I fell deep into the mire in 2010 and after the World Cup, because of a life of extremes. Balance, a swear word in my vocabulary. And the Bible, a fairy-tale.
Dark White Light Black documents my torturous journey from self-destruction, a perilous path to restoration and redemption.
Ultimately, a life of bliss. On this thorn-strewn path, I discovered that life, in its essence, actually resides in the grey.
To transcribe Tony Evans’ seminal adage: I used to be a messed-up man contributing to a messed-up family resulting in a messed-up church causing a messed-up neighbourhood that resides in a messed-up city that’s part of a messed-up municipality, that’s contributing to a messed-up province, that’s contributing to a messed-up country, and your country’s part of the world. Well, now, your messed-up country is gonna make its contribution to a messed-up world.
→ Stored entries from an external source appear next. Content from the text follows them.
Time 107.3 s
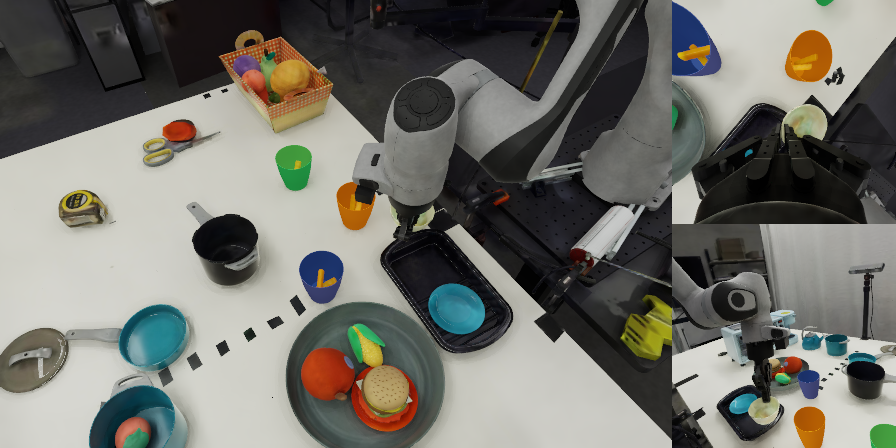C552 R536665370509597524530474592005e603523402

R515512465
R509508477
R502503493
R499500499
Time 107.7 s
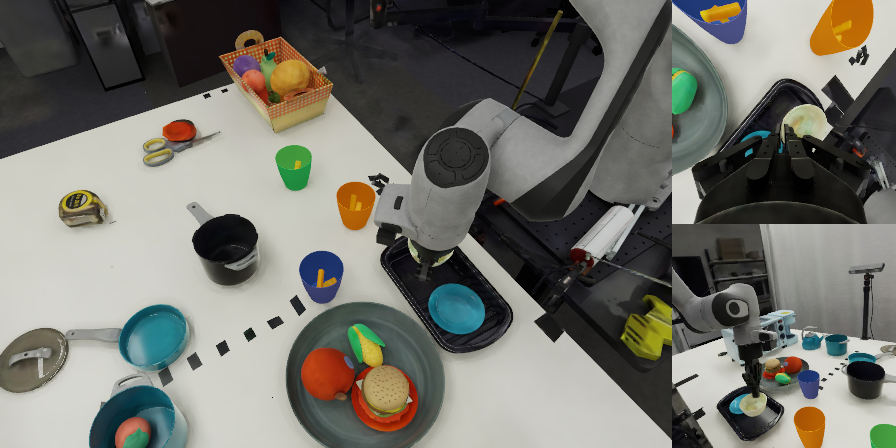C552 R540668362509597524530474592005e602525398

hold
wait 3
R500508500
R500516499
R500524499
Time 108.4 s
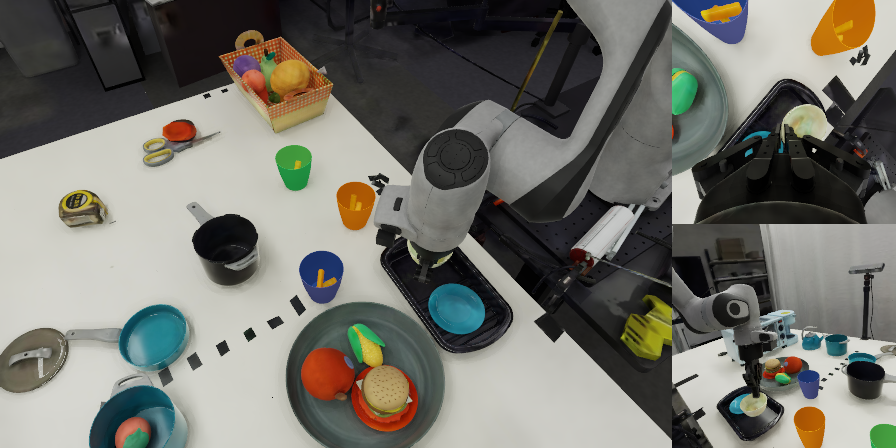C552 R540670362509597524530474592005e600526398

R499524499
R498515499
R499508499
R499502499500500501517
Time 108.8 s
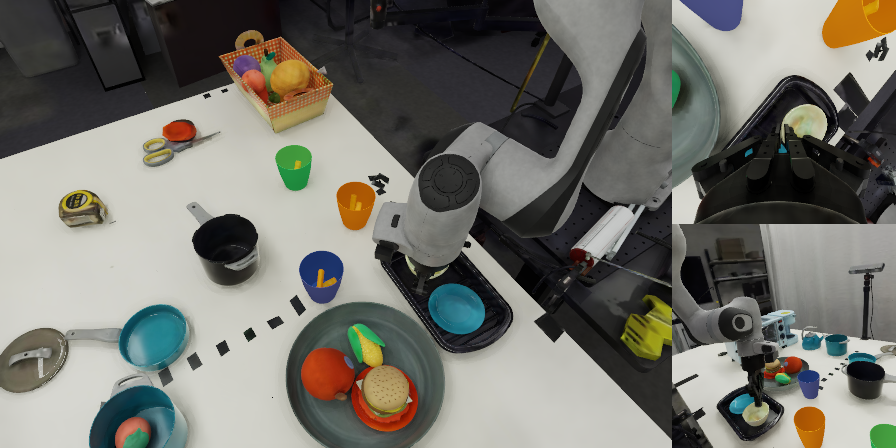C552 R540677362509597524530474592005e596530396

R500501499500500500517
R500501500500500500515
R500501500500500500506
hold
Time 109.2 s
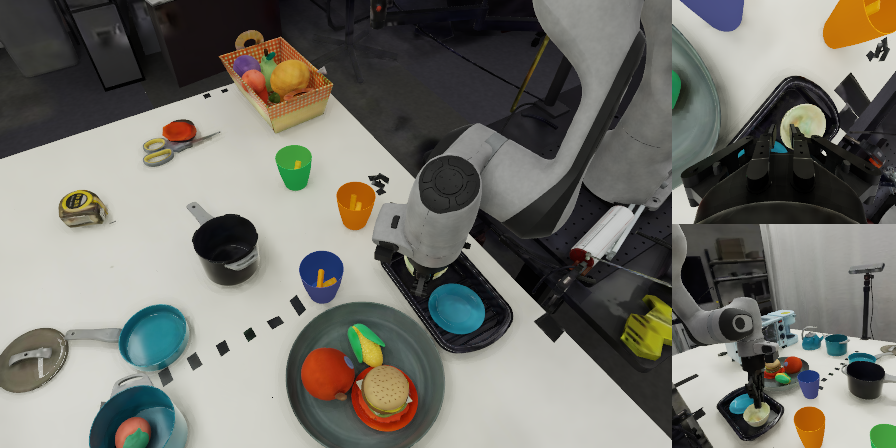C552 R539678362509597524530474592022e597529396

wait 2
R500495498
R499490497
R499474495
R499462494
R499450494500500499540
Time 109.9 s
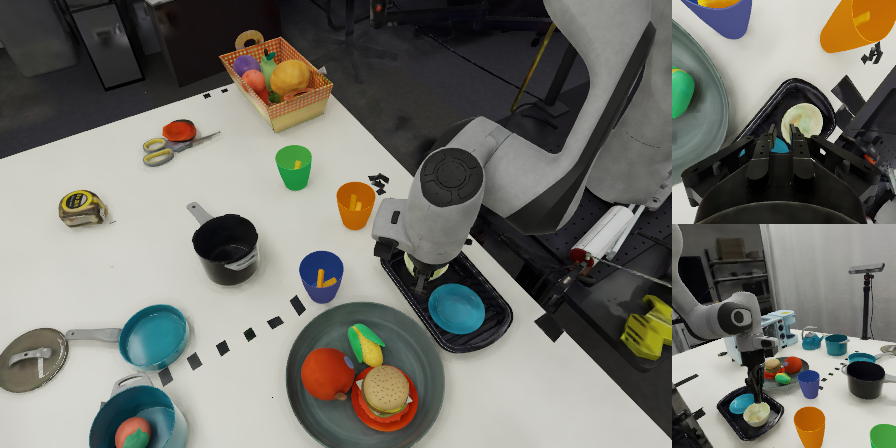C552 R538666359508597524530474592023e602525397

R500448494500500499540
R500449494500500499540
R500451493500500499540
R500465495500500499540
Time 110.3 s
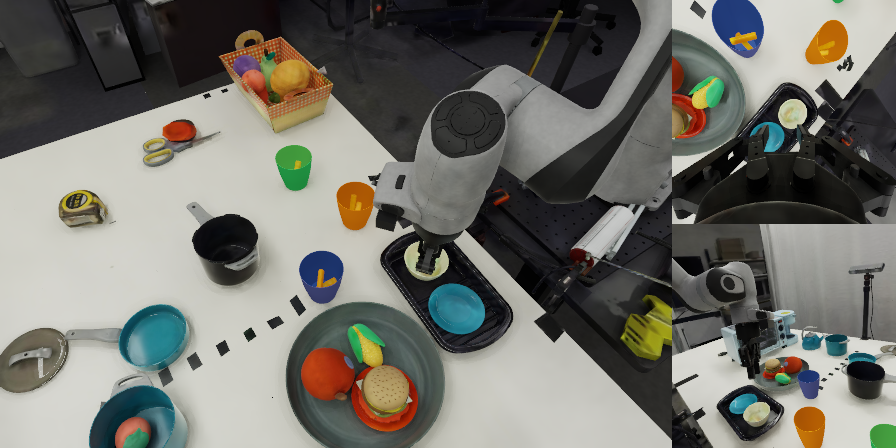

Now, I’m free, free from myself, free from those cobwebs around my mind. Most of all, rid of that monster in the mirror that was me.
The ultimate freedom!
MALVORY “MeZZo” ADAMS BRIEF BIOGRAPHY
A British music reviewer once described Malvory Adams, a.k.a. MeZZo, as a writer who teaches through song. MeZZo’s musical career started in small-town halls and private homes in his hometown Breidbach, King William’s Town, in the Eastern Cape in the 70s.
He works at the SABC, as a News Bulletin Writer for Afrikaanse TV Nuus on SABC2.
His media career started in 1983 at Die Burger in Cape Town. He occupied senior editorial positions at numerous mainstream newspapers – in 38 years – as an editorial executive at City Press, Sowetan, Beeld and Son. He now plies his trade as a News Bulletin Writer at Afrikaanse TV-Nuus on SABC2.
At Die Burger, he coined the phrase ‘Santos Jou Lekke Ding’; when the ‘People’s Team’ still enjoyed PSL status, and, in 1996 at City Press, the phrase ‘Xhosanostra’ about the then sports rulers who hailed from one region, the Eastern Cape. Western Province Rugby adopted the same slogan: “WP, Jou Lekke Ding”.
He is also the singer-songwriter MeZZo, who released a 16-track album No Color.
He also received accolades, such as a Commended Award in the category Analysis and Commentary at the prestigious 2007 South African Mondi Shanduka Newspaper Awards for a 3-part series on transformation in sport.
Between 2004 and 2007, he co-owned and edited a multi-award-winning Western Cape community newspaper, West Xpress. Xpress scooped three national awards – including Best Emerging Publication at the Sanlam Community Press Awards. He is also a Clive Menell Fellow for senior journalists at Duke University (2001) in North Carolina, USA (2001).In 2021, he penned a memoir titled Als is nie net swart en wit nie.